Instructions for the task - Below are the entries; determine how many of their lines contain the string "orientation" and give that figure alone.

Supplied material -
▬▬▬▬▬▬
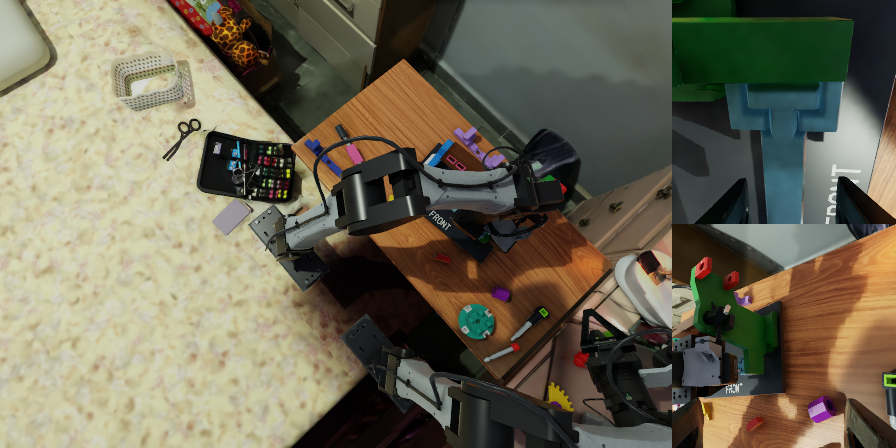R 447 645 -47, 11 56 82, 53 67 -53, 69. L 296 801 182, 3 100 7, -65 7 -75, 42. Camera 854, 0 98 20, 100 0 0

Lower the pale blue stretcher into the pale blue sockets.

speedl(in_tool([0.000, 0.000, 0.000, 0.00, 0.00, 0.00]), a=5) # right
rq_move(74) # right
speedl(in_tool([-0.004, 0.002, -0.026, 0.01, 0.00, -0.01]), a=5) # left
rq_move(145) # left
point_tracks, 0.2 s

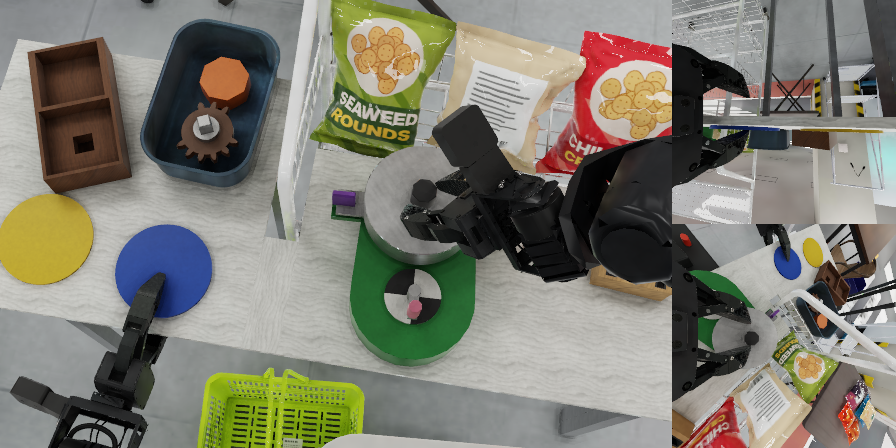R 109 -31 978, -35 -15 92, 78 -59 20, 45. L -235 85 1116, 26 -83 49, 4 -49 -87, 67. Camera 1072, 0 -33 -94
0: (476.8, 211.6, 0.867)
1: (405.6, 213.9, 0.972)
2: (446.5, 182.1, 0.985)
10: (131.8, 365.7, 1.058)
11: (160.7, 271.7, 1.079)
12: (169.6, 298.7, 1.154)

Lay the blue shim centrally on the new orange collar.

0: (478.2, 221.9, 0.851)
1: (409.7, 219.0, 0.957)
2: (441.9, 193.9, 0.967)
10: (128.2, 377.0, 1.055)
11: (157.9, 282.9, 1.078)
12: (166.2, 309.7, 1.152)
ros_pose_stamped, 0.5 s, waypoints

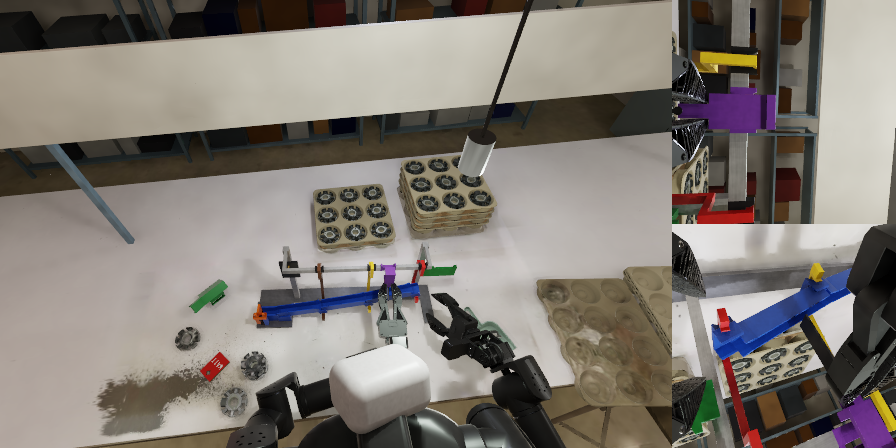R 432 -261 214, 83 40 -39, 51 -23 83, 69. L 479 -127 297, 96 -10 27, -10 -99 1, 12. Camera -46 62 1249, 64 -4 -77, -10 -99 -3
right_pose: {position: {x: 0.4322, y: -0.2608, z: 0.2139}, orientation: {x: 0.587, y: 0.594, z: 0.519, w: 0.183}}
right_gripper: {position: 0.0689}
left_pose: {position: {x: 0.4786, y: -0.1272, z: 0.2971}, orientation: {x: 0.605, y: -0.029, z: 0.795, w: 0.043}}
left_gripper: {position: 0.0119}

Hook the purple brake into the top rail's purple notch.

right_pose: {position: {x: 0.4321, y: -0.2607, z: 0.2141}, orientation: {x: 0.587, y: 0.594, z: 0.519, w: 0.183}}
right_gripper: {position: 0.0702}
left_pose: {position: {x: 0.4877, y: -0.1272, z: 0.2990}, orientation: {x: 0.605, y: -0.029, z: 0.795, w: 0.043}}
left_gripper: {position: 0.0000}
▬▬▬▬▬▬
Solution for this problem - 4